In Providence, for example, it’s estimated that suspending COLAs for current retirees – the same policy Raimondo-Chafee will propose at the state level – could cut its $828 million unfunded liability by roughly 25%, saving millions of dollars in this year’s budget alone. (And Providence’s problems are likely even worse than they look.)
The push-back from Raimondo, Paiva Weed, Warwick Mayor Scott Avedisian and others is twofold.
First, it’s unclear whether it’s legal for a state statute to supersede a contract that was agreed to in collective bargaining or awarded in binding arbitration. If they’re right, and the locally run plans can’t be changed, the state may see more bankruptcies like Central Falls’ to deal with insolvent plans.
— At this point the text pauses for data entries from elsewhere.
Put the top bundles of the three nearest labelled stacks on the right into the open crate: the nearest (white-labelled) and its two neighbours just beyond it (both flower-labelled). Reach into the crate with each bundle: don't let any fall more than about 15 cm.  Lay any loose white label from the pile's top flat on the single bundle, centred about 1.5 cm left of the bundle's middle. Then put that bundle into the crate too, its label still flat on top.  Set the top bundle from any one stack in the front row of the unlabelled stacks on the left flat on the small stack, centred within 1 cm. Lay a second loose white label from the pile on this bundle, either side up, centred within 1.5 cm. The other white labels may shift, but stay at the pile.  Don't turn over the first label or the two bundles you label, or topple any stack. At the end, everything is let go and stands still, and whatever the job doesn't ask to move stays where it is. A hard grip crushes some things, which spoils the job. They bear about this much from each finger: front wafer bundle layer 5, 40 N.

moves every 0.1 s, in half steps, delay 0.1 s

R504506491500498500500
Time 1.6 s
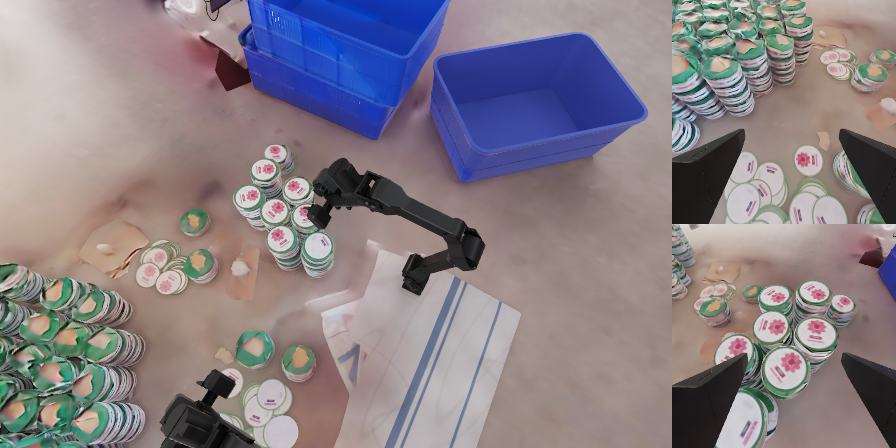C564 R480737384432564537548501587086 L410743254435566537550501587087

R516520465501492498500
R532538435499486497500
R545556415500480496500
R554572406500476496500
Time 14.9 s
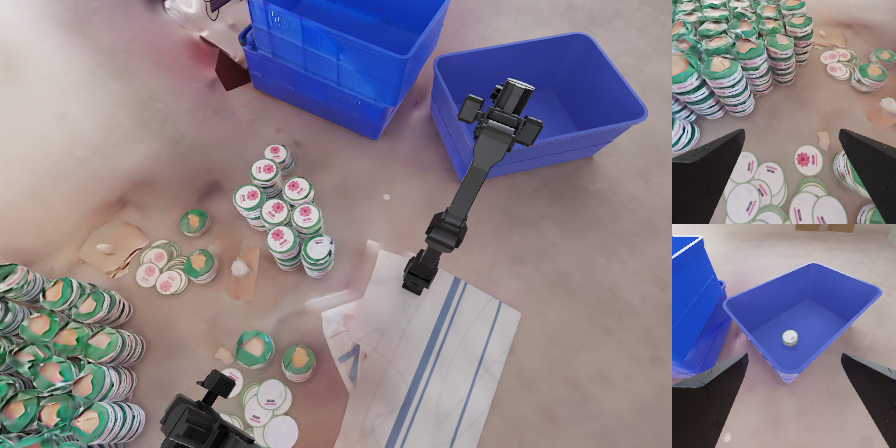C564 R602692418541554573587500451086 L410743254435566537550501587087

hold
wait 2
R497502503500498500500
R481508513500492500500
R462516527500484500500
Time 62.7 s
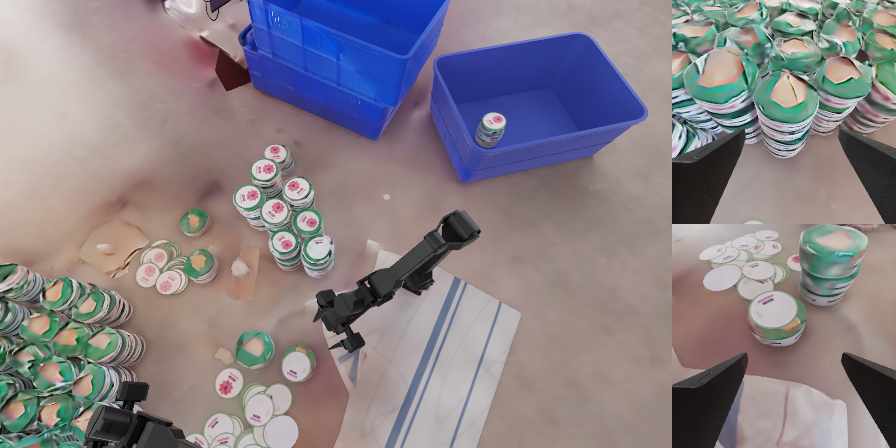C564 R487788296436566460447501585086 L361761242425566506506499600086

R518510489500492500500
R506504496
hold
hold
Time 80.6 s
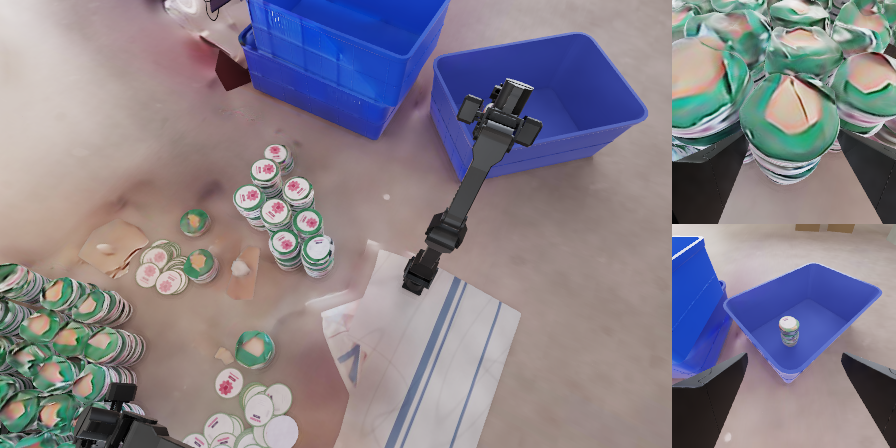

Raimondo has accused the governor’s office of failing to get its homework done on that score, so to speak, before the last minute.
Second, tackling the non-MERS plans makes the politics of pensions even more challenging.
Raimondo and Paiva Weed seem to be acutely aware that taking on the locally run plans earns them a whole new set of opponents, including the powerful Laborers International Union – whose leadership includes a member of Raimondo’s transition team and Paiva Weed’s majority leader – as well as the police and fire unions, who are extremely active in campaigns.
“I am worried that the complexity of adding all of the nuances relative to each individual municipal plan could create problems with passage of real reform,” Avedisian said in an email Monday. “Each plan would require its own actuarial study, updated assumptions addressing rates of return on investments and mortality rates.”
The rebuttal from Chafee’s camp is that those political challenges actually add to the argument for including the locally run plans in the big legislation – because what are the odds that lawmakers will want to tackle this problem again anytime soon, especially if it means taking on an additional set of organized labor groups?
It appeared early Tuesday that Chafee had won the debate over whether to include the locally run plans in the legislation he and Raimondo put forward this afternoon. But it’s still unclear what precisely they will propose – and whether it will still be in the bill when the House and Senate are finished with it.